To truizm, ale z zaburzeniami żywienia mierzy się cała rodzina. Bliscy stają się często wrogiem. Jak wygląda ta relacja?
Bywa różnie, bo bliscy często nie wykazują się zrozumieniem. Ich reakcje są nieadekwatne i mało wspierające. Mogą mieć dobre intencje, zazwyczaj chcą pomóc, ale nie zawsze to wychodzi. Rodzice czasem popełniają błędy zupełnie mimo woli. Zaburzenia odżywiania są na tyle ciężkim zaburzeniem, że osoba chorująca nie dostrzega sama problemu. W anoreksji często występuje egosyntoniczność, czyli „zlanie z problemem”, traktowanie go jako nieodłącznej części „ja”. Takie postrzeganie może prowadzić do licznych konfliktów z bliskimi, którzy przecież chcą dla nas dobrze. To naprawdę trudne emocje. U osoby z zaburzeniami włącza się często wewnętrzny krytyk, który tylko eskaluje konflikt i wywołuje frustracje.
Czego nie mówić i nie robić? Jak wspierać osoby z zaburzeniami?

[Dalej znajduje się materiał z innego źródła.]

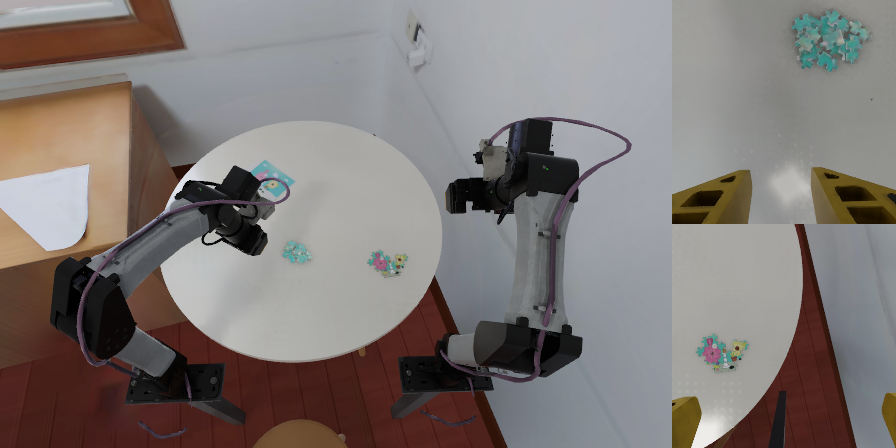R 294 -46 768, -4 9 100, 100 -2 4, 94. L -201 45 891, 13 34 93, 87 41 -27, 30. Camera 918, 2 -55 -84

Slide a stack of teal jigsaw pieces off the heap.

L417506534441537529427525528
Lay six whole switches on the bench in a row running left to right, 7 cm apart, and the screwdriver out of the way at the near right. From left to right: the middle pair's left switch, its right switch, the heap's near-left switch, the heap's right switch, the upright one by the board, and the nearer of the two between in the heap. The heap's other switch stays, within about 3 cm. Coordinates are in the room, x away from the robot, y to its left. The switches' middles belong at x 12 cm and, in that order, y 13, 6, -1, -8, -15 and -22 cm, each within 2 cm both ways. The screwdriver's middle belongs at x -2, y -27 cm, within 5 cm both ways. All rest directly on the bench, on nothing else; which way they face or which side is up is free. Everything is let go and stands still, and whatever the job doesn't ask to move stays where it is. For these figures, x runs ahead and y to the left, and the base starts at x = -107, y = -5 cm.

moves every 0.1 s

Nie koncentrujmy się na samym wyglądzie. Nie komentujmy jakości i ilości jedzenia. Przekierowujmy uwagę na inne aspekty – samopoczucia, spędzania wolnego czasu. Jeśli coś nas martwi, mówmy o tym otwarcie. Nie oceniajmy człowieka. Pytajmy wprost, jak można pomóc. Towarzyszmy w tym zaburzeniu. Nie zostawiajmy takiej osoby samej.